He first explains the background of what happened at Wounded Knee and the meaning of the Lakota Sioux word takini, or “to die and come back” or “survivor.”
“Our fight to survive as a people continues today, a struggle to preserve not just our culture and our language but also our history and our land,” Brings Plenty says in the opinion piece.
He now lives on the Cheyenne River Indian Reservation but grew up in Pine Ridge, near Wounded Knee. Members of his family died at Wounded Knee, one of his ancestors survived.

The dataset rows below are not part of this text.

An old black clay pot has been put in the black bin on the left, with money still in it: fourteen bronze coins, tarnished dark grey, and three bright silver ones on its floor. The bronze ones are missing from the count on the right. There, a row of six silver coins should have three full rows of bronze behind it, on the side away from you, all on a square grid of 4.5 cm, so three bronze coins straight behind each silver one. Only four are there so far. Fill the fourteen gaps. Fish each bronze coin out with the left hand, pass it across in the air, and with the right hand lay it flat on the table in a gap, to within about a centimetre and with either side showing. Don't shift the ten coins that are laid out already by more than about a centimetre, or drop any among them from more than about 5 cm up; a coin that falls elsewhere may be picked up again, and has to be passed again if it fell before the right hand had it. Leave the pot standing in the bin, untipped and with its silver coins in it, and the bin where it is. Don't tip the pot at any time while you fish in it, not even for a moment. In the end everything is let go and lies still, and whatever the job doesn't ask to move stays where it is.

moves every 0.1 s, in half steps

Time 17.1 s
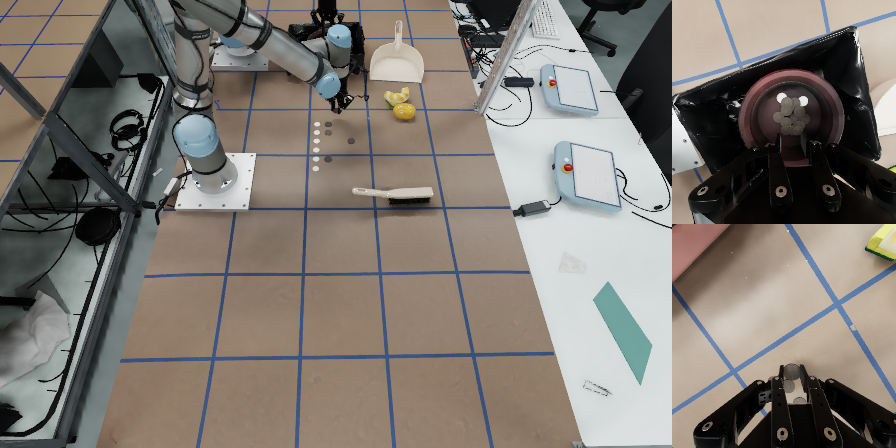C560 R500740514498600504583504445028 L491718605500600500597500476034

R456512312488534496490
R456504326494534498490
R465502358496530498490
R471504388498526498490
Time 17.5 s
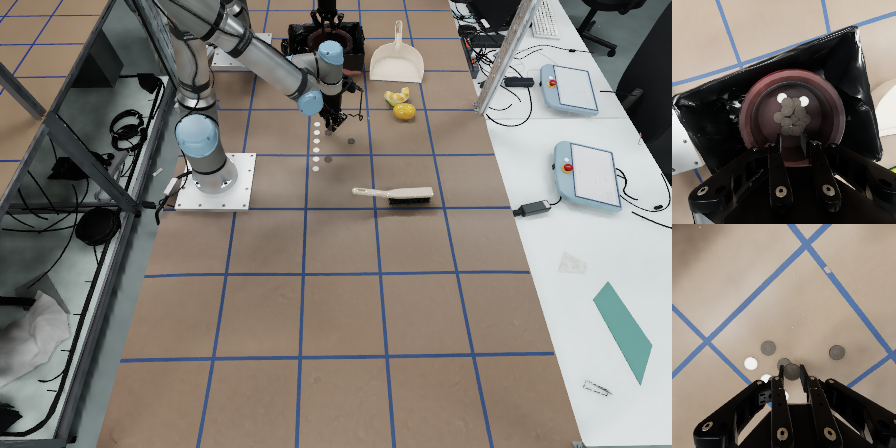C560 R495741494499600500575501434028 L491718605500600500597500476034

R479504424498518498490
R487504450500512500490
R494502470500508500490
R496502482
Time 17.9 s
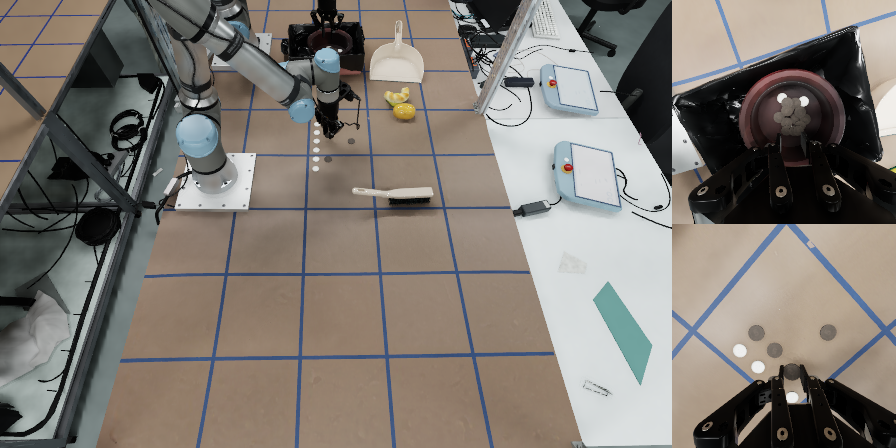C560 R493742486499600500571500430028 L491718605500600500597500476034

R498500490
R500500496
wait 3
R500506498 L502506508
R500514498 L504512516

“The killing ground stirs great emotion in all of our people — memories of bodies frozen into twisted shapes, of those who were hunted down and murdered as they fled, and of those who escaped in bitter cold across wind-swept plains. These stories have been handed down to us and live within us,” he says in the New York Times piece, posted online April 11.
Brings Plenty recounts one story he was told be a tribal elder when he was just 8. “The old woman’s mother told her how her own mother had gathered her up when the bullets started flying. Just then, a young horse warrior galloped past and took the child up in his arms to help her escape. As she looked back, she saw her mother shot down, her chest torn open by bullets. She told her daughter that she remembered tasting the salt in her tears. The old woman told me all this after I had knocked over a saltshaker. Salt still reminded her of her mother,” he says there are many stories like this one, which is why the sacred land should not be auctioned off or even be up for sale by the owner. (Related story: Mixed Emotions Over Wounded Knee Massacre Site Being For Sale)
He says it should be purchased by the federal government and preserved as a national monument.